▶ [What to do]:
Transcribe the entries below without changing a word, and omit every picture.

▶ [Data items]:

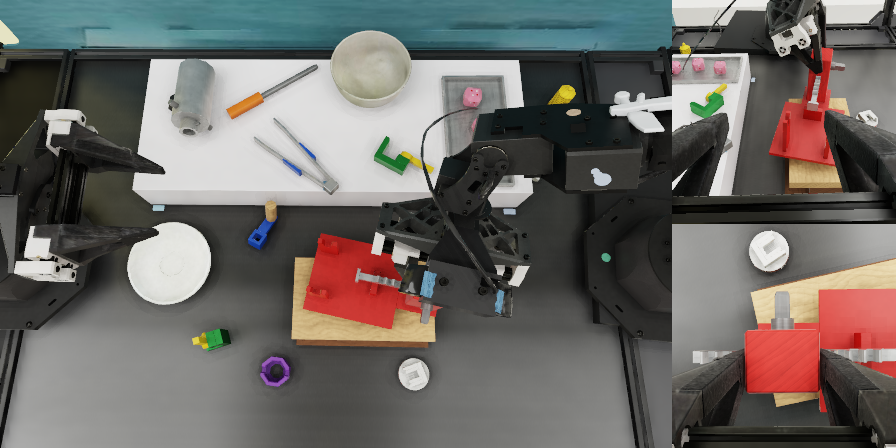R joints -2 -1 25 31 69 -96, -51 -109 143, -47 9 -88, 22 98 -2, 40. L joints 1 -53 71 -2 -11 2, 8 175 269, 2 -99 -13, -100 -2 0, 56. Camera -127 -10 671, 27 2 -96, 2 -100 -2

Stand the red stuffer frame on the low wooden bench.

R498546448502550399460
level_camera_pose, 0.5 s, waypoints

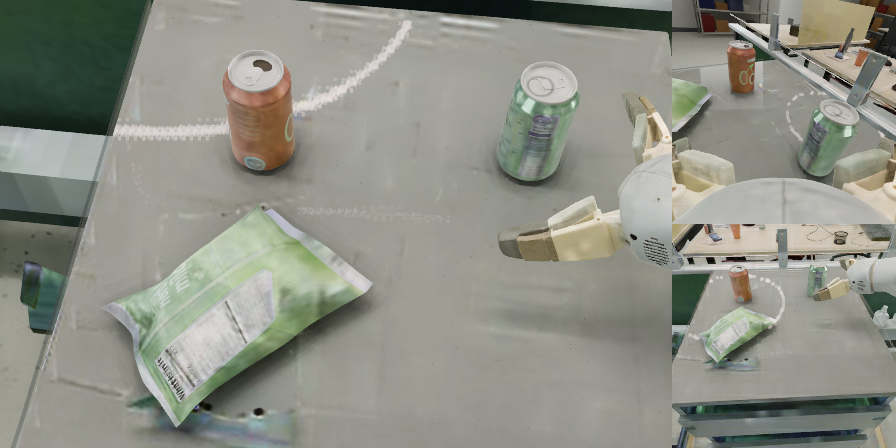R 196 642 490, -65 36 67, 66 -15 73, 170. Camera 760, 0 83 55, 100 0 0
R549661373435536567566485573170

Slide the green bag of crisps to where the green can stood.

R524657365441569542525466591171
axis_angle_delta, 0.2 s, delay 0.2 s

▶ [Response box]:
R joints -2 -1 25 31 69 -96, -51 -109 143, -47 9 -88, 22 98 -2, 40. L joints 1 -53 71 -2 -11 2, 8 175 269, 2 -99 -13, -100 -2 0, 56. Camera -127 -10 671, 27 2 -96, 2 -100 -2

Stand the red stuffer frame on the low wooden bench.

R498546448502550399460
level_camera_pose, 0.5 s, waypoints

R 196 642 490, -65 36 67, 66 -15 73, 170. Camera 760, 0 83 55, 100 0 0
R549661373435536567566485573170

Slide the green bag of crisps to where the green can stood.

R524657365441569542525466591171
axis_angle_delta, 0.2 s, delay 0.2 s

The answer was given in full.